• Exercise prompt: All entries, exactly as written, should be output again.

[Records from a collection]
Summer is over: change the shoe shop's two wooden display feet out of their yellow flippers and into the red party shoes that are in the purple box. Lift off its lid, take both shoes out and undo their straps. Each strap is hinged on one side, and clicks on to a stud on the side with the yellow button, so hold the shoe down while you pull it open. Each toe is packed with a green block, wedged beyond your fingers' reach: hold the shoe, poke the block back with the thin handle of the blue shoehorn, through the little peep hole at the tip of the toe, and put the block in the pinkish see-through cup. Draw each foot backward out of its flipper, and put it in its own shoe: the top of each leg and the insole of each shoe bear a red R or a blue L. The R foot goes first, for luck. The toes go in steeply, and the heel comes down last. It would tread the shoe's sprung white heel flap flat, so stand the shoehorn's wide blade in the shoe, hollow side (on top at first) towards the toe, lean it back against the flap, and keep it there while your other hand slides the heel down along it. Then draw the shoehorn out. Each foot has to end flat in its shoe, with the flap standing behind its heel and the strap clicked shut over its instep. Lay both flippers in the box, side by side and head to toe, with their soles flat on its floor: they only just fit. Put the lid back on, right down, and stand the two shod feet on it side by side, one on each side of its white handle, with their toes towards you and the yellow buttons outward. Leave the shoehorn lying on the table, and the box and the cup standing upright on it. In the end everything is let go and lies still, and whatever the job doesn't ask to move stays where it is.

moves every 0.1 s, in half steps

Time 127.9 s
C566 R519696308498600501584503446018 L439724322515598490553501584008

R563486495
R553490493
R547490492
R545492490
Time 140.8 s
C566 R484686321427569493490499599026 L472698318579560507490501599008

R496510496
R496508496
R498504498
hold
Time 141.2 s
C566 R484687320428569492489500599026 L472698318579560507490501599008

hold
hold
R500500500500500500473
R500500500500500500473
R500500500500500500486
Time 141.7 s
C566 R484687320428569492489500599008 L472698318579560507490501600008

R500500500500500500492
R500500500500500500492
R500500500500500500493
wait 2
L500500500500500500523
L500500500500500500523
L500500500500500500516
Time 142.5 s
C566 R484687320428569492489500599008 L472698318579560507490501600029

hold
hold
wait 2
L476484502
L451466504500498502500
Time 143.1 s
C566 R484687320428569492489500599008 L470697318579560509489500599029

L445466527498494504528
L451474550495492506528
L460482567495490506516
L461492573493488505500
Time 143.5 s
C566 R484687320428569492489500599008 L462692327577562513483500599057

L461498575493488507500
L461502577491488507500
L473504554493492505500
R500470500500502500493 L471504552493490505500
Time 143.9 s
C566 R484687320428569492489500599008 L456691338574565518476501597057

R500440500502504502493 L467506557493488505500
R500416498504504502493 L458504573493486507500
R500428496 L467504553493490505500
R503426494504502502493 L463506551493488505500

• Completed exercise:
Summer is over: change the shoe shop's two wooden display feet out of their yellow flippers and into the red party shoes that are in the purple box. Lift off its lid, take both shoes out and undo their straps. Each strap is hinged on one side, and clicks on to a stud on the side with the yellow button, so hold the shoe down while you pull it open. Each toe is packed with a green block, wedged beyond your fingers' reach: hold the shoe, poke the block back with the thin handle of the blue shoehorn, through the little peep hole at the tip of the toe, and put the block in the pinkish see-through cup. Draw each foot backward out of its flipper, and put it in its own shoe: the top of each leg and the insole of each shoe bear a red R or a blue L. The R foot goes first, for luck. The toes go in steeply, and the heel comes down last. It would tread the shoe's sprung white heel flap flat, so stand the shoehorn's wide blade in the shoe, hollow side (on top at first) towards the toe, lean it back against the flap, and keep it there while your other hand slides the heel down along it. Then draw the shoehorn out. Each foot has to end flat in its shoe, with the flap standing behind its heel and the strap clicked shut over its instep. Lay both flippers in the box, side by side and head to toe, with their soles flat on its floor: they only just fit. Put the lid back on, right down, and stand the two shod feet on it side by side, one on each side of its white handle, with their toes towards you and the yellow buttons outward. Leave the shoehorn lying on the table, and the box and the cup standing upright on it. In the end everything is let go and lies still, and whatever the job doesn't ask to move stays where it is.

moves every 0.1 s, in half steps

Time 127.9 s
C566 R519696308498600501584503446018 L439724322515598490553501584008

R563486495
R553490493
R547490492
R545492490
Time 140.8 s
C566 R484686321427569493490499599026 L472698318579560507490501599008

R496510496
R496508496
R498504498
hold
Time 141.2 s
C566 R484687320428569492489500599026 L472698318579560507490501599008

hold
hold
R500500500500500500473
R500500500500500500473
R500500500500500500486
Time 141.7 s
C566 R484687320428569492489500599008 L472698318579560507490501600008

R500500500500500500492
R500500500500500500492
R500500500500500500493
wait 2
L500500500500500500523
L500500500500500500523
L500500500500500500516
Time 142.5 s
C566 R484687320428569492489500599008 L472698318579560507490501600029

hold
hold
wait 2
L476484502
L451466504500498502500
Time 143.1 s
C566 R484687320428569492489500599008 L470697318579560509489500599029

L445466527498494504528
L451474550495492506528
L460482567495490506516
L461492573493488505500
Time 143.5 s
C566 R484687320428569492489500599008 L462692327577562513483500599057

L461498575493488507500
L461502577491488507500
L473504554493492505500
R500470500500502500493 L471504552493490505500
Time 143.9 s
C566 R484687320428569492489500599008 L456691338574565518476501597057

R500440500502504502493 L467506557493488505500
R500416498504504502493 L458504573493486507500
R500428496 L467504553493490505500
R503426494504502502493 L463506551493488505500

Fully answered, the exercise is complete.